Aurora

Viorel doesn't have much to say. He negotiates daily life in bleak wintertime Bucharest with dispassion and an obscure anger. But when it becomes apparent he is planning a murder, his stale and predictable world gets recast in a new and mysterious light. Romanian filmmaker Cristi Puiu (The Death of Mr. Lazarescu) destroys all notions of crime as entertainment in this painstakingly realistic anatomy of a murder, delivering a chilling character study of an ordinary person driven to kill. Puiu's post-Communist Bucharest is a city on the edge in a suddenly capitalist country where people dream of self-sufficiency while fearing a deep plunge into poverty. Amid the unstable economy, relationships are fractured. At the heart of Viorel's discontent lie a failed marriage and his increasingly distant relationship with his two daughters. Playing protagonist Viorel himself, Puiu presents an intelligent, literate, and penetrating reinvention of the traditional murder drama. Meanwhile, as in his acclaimed The Death of Mr.

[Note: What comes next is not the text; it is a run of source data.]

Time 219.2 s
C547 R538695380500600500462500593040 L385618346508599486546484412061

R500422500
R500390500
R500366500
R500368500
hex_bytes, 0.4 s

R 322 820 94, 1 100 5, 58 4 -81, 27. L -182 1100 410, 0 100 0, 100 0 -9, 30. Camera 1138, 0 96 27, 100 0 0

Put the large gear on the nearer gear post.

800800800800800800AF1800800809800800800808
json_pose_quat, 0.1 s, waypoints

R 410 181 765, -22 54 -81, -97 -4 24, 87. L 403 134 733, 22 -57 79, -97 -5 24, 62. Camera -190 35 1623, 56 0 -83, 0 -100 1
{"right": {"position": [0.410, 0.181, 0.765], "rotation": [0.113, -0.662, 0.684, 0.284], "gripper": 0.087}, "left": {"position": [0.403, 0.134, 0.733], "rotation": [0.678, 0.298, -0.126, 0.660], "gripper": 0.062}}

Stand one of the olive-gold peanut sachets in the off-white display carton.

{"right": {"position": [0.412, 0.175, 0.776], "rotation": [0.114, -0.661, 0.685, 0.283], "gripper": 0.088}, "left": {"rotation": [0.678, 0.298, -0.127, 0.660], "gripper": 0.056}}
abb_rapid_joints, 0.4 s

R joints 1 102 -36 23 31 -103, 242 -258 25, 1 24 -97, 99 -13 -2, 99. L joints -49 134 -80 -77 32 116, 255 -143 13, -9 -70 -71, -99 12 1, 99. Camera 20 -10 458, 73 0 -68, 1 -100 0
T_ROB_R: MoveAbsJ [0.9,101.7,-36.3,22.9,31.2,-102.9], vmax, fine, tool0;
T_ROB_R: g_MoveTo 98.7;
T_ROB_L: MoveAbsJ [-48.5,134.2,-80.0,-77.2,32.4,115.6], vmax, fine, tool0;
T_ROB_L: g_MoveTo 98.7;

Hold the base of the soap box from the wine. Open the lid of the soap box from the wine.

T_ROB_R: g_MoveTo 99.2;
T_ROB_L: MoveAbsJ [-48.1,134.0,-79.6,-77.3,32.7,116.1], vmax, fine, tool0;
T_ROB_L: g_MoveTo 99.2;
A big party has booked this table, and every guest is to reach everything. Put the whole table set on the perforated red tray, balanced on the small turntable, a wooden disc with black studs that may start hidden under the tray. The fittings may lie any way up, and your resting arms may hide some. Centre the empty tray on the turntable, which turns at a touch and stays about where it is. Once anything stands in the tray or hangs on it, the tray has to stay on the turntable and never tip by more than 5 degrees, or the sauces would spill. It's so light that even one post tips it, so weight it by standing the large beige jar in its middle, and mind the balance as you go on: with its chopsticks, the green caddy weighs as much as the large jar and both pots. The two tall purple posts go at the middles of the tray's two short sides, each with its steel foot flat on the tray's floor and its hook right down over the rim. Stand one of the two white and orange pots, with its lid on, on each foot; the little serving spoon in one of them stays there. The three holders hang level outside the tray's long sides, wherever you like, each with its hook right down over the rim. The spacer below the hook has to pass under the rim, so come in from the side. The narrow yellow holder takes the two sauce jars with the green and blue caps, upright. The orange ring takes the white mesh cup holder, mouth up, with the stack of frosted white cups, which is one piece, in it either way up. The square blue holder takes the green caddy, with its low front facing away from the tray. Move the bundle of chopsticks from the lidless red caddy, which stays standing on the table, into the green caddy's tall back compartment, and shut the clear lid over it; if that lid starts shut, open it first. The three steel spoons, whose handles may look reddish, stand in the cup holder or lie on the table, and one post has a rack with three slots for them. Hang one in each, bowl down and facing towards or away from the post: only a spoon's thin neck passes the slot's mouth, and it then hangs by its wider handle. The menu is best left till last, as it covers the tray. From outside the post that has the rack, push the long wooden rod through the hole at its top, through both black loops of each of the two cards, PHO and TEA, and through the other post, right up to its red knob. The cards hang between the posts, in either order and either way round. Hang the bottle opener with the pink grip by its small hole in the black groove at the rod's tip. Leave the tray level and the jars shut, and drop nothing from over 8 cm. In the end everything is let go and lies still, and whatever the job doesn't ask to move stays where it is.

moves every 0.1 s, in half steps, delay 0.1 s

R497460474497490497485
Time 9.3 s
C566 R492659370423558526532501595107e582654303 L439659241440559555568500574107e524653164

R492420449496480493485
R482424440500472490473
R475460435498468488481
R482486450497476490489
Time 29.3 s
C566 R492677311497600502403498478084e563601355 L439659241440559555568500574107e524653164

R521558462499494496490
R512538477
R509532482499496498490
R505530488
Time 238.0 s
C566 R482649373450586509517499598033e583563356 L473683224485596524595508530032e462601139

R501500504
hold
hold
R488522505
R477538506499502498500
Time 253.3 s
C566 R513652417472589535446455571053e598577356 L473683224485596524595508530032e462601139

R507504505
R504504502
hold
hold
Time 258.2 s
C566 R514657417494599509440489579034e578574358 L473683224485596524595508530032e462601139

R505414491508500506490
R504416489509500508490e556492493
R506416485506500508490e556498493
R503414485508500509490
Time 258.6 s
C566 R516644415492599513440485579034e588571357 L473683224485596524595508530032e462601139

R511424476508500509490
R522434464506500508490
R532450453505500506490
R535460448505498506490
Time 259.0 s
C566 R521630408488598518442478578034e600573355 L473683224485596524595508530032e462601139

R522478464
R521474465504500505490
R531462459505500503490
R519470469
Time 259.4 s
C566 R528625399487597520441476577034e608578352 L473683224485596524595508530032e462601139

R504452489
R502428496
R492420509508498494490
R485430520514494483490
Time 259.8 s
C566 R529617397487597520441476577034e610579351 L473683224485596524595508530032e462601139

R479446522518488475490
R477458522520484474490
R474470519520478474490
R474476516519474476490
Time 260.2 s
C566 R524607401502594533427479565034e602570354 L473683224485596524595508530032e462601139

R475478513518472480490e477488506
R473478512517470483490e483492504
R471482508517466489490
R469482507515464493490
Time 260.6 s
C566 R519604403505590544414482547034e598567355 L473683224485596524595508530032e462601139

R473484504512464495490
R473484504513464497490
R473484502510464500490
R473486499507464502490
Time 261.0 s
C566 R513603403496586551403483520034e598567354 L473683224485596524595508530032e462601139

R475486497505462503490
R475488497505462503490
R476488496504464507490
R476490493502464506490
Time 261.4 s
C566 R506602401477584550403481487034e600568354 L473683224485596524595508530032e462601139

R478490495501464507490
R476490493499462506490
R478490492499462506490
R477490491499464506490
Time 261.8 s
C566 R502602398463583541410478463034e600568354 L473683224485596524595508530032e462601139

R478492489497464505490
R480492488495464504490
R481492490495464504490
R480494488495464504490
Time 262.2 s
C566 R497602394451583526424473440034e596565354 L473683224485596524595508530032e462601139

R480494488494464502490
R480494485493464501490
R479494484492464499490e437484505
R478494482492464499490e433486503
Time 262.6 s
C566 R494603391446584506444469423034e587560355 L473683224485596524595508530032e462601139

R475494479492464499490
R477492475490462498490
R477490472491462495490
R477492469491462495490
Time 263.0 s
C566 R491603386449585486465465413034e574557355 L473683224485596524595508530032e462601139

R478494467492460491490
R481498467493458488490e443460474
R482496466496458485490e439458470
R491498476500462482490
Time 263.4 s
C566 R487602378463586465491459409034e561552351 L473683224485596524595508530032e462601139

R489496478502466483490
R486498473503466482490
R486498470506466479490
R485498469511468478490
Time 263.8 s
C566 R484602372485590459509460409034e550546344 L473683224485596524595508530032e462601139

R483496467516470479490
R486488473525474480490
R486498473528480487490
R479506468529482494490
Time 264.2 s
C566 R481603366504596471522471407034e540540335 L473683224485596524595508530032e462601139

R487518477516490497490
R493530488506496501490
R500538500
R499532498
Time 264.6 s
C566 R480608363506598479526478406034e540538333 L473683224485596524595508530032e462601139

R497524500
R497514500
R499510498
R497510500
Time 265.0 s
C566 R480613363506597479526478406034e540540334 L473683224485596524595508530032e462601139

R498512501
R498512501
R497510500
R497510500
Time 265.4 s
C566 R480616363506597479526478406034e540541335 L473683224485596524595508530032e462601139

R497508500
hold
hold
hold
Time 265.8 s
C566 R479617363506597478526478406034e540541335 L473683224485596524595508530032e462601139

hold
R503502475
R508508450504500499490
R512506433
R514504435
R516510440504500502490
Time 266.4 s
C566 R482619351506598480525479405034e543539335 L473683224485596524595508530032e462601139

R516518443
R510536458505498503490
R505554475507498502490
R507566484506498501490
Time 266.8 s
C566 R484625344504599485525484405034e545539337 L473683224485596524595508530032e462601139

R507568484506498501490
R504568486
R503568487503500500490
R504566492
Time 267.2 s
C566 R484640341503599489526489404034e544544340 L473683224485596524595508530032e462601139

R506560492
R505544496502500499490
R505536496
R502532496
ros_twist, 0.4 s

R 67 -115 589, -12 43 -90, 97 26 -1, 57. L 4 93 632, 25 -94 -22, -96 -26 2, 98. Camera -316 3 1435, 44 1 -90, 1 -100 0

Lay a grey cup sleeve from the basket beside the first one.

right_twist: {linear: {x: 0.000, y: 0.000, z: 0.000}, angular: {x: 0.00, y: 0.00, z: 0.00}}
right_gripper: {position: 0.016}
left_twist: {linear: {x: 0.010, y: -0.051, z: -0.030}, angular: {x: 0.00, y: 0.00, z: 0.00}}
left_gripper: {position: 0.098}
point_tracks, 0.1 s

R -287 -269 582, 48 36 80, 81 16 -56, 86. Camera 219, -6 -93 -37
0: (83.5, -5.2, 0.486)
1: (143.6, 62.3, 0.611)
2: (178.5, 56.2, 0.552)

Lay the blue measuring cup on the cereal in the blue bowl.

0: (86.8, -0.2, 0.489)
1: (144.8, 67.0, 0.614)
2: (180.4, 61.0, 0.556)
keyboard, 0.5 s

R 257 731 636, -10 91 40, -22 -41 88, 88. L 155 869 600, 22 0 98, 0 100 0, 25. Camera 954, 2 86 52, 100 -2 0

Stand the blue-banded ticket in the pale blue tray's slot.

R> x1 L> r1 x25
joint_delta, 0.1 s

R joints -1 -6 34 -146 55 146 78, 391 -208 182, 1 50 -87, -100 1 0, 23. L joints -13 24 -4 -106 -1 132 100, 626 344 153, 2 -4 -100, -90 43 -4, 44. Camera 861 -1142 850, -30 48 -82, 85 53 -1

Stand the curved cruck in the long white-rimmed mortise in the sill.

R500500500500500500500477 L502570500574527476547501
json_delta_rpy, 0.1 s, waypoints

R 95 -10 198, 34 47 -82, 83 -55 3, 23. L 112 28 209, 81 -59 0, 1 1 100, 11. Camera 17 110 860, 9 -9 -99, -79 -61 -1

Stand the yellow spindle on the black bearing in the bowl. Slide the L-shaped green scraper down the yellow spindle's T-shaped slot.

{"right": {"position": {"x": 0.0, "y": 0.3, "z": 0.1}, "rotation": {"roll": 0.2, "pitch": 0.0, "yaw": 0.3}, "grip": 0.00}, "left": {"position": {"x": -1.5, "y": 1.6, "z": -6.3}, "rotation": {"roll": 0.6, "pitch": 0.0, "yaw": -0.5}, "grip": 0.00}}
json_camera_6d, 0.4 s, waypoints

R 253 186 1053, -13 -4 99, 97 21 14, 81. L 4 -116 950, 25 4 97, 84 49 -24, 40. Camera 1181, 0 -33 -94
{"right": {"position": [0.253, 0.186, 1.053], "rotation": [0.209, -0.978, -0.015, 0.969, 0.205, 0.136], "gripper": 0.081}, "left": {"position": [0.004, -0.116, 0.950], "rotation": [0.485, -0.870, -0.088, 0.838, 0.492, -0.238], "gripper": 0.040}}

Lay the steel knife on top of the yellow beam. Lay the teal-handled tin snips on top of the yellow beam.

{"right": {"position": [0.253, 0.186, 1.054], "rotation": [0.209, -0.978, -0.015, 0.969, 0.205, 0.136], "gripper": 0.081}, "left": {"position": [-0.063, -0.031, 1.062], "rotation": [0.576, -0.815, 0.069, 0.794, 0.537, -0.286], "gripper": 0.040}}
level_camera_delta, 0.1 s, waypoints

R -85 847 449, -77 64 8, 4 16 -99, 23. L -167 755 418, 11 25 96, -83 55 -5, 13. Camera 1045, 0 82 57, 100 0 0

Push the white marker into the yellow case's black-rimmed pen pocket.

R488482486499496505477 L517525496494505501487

Lazarescu (2005), black comedy creeps into unlikely places: Intending to clean and test his gun, Viorel instead weathers a crew of redecorators, a neighboring dysfunctional family and the unannounced intrusion of his own mother and her new partner, a man Viorel despises. A onetime student of classic film noir, Puiu's realist noir subtracts the romance and keeps the doom. The result is an unflinching and haunting investigation of what compels a person to commit the ultimate act.